我正在尝试使用loco进行优化的基本示例。
我有一个成本向量,其索引对应于多个时隙的整数值,并且希望最小化不同时隙子集的成本总和。
请参阅下面我的尝试,但由于所选插槽与费用之间没有“链接”,因此无效。
(def costs [10 10 20 20 30 30 40 40 10 10])
(let [slot-vars (for [i (range 5)] ($in [:slot i] 1 10))
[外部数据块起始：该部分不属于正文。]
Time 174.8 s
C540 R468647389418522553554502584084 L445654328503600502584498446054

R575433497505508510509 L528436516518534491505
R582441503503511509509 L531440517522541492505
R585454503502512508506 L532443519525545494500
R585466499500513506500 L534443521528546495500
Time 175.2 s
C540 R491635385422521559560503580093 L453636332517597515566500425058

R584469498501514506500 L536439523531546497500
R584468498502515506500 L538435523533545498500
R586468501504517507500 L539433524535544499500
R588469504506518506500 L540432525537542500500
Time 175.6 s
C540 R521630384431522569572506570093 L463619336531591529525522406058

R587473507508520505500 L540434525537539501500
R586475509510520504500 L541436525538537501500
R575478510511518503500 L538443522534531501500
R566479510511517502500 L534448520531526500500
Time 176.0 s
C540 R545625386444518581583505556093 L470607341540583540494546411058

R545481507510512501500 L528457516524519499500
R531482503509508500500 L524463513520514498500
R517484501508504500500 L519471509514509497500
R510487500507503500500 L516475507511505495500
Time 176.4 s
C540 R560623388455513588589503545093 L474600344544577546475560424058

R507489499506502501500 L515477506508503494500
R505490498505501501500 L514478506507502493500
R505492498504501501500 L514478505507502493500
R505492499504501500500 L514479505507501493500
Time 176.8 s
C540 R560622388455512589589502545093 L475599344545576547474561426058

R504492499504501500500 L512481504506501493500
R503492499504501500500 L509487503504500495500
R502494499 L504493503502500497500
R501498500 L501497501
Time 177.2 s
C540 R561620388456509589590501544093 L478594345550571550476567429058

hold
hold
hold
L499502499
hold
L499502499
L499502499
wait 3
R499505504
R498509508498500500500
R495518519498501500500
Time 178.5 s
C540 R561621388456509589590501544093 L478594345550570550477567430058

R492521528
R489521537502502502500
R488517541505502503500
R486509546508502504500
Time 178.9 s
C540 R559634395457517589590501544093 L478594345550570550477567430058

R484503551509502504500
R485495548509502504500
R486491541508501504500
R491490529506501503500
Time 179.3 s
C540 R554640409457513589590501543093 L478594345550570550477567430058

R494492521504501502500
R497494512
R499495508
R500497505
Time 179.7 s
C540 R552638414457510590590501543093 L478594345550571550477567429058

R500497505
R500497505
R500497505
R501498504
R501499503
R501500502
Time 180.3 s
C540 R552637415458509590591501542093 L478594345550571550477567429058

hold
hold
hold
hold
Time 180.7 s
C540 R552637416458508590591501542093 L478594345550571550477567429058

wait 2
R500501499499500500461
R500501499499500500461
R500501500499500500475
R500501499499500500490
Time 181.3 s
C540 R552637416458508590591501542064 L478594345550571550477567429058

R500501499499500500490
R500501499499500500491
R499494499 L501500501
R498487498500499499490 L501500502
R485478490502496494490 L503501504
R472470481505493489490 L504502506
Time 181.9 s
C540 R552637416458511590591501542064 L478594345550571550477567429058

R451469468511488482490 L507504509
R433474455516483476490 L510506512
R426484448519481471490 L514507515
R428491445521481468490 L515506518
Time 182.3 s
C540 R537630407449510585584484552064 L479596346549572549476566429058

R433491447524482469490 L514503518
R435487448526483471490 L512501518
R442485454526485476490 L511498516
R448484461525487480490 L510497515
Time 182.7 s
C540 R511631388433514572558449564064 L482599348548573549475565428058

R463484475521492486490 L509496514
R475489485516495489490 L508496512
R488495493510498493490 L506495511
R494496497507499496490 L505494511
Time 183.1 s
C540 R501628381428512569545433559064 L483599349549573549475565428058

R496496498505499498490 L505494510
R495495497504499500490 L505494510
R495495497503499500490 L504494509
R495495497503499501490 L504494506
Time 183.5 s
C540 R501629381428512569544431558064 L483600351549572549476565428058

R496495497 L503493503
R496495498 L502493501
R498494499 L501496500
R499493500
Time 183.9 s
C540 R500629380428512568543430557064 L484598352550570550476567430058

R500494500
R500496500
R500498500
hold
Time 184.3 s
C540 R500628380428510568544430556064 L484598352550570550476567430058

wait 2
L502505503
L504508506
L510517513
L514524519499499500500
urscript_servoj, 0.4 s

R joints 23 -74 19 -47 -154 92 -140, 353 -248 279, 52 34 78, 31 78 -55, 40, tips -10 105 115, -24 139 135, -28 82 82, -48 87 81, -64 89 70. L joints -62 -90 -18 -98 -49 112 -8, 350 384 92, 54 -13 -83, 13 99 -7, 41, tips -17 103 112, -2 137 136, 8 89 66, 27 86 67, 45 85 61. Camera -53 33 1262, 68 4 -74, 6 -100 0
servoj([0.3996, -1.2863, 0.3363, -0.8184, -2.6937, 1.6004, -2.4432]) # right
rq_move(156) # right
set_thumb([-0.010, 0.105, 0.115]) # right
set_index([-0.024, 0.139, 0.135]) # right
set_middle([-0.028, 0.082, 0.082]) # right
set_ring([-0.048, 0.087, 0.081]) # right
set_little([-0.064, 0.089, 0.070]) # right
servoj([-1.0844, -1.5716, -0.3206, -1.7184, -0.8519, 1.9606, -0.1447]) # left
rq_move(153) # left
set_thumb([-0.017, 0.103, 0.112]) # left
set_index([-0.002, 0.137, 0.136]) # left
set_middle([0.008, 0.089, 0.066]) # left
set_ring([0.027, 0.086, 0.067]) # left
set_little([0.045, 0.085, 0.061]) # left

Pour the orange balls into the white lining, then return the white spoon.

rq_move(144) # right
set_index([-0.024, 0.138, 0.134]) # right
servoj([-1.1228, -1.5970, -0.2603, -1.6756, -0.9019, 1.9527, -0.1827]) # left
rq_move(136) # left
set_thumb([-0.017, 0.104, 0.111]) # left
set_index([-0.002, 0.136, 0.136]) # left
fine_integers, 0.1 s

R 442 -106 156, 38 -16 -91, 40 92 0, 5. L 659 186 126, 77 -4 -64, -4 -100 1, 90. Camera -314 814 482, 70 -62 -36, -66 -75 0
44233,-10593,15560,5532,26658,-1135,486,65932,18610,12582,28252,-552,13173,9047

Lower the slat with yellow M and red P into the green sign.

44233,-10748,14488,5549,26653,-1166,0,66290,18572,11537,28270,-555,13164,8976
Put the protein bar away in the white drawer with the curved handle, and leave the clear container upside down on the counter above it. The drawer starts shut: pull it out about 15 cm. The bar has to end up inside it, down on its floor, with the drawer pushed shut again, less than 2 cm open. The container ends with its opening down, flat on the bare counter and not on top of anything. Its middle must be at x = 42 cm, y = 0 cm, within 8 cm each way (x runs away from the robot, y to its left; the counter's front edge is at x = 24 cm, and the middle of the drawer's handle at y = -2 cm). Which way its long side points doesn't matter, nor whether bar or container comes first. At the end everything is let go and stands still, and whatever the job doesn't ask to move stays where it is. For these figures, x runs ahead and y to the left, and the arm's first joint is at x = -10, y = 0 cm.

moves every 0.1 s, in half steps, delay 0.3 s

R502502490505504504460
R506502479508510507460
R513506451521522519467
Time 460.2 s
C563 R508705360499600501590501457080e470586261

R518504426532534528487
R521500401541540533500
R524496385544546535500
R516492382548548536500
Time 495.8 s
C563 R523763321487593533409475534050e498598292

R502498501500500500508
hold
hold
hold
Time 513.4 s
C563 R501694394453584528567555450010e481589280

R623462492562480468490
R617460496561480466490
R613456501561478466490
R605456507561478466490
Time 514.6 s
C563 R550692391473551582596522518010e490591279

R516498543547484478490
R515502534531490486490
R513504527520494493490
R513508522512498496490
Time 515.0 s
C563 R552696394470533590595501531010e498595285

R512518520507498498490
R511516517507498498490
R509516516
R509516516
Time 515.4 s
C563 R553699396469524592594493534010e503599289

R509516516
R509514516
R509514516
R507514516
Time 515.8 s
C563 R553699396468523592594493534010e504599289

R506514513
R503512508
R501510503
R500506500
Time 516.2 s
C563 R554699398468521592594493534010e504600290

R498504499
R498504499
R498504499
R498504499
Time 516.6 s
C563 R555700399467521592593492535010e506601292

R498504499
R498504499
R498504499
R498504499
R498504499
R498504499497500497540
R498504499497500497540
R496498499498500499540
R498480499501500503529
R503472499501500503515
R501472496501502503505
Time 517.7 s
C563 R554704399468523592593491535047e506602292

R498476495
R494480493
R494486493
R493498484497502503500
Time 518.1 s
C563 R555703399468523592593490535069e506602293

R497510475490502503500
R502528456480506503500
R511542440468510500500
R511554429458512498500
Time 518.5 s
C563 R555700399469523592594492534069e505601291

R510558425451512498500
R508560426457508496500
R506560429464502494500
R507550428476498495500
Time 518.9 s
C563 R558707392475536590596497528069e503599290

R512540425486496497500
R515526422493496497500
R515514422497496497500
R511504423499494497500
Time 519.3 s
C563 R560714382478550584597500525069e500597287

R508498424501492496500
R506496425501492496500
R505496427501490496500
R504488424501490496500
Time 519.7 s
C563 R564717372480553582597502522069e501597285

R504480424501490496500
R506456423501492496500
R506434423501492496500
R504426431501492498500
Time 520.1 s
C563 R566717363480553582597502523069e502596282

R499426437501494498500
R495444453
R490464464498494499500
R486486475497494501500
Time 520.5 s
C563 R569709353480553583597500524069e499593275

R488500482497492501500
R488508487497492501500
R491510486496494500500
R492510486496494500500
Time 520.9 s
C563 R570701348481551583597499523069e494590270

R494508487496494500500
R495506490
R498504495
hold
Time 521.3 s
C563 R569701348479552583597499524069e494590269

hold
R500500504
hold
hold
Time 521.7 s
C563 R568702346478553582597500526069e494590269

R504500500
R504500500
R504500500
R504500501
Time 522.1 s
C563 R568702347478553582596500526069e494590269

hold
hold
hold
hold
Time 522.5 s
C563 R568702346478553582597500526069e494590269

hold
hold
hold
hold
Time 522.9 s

cost-vars (for [i (range 10)] ($in [:cost i] 10 40))]
(solution
(concat
slot-vars
cost-vars
[($distinct (for [i (range 5)] [:slot i]))]
(for [i (range 5)]
($= [:cost i] (get costs i))))
:minimize (apply $+ (for [i (range 5)] [:slot i]))))
答案 0 :(得分:2)
这不是答案,但我希望它可能有助于指出可能有所帮助的方向。这听起来像背包问题?
您可以找到最大值:
(def slots (for [i (range 10)] (keyword (str "slot-" i))))
(solution
(concat
(for [s slots] ($in s 0 1))
[($in :total-weight 10 60)
($in :total-value 5 5)
($knapsack [10 10 20 20 30 30 40 40 10 10]
(repeat 10 1)
slots :total-weight :total-value)]))
假设你只能有5个插槽。
可以通过查看源代码并直接使用Choco库来编写最小化版本吗?
检查loco knapsack函数的来源。
答案 1 :(得分:2)
首先,我不完全确定我理解这个问题的关键点,因为显然解决方案是只取列表中的5个最小值。但是如果你想让loco这样做,我同意背包约束是一个方便的工具。与Mike在评论中所说的相反,我认为使用背包进行最小化并没有任何障碍。让权重都为1,并强制权重加起来为5,以便从10个槽中选择5个。我已经使用变量[:include i]来指示插槽i是否应该包含在子集中(1表示true,0表示false)。我们希望最小化向量的点积:包括变量和成本向量。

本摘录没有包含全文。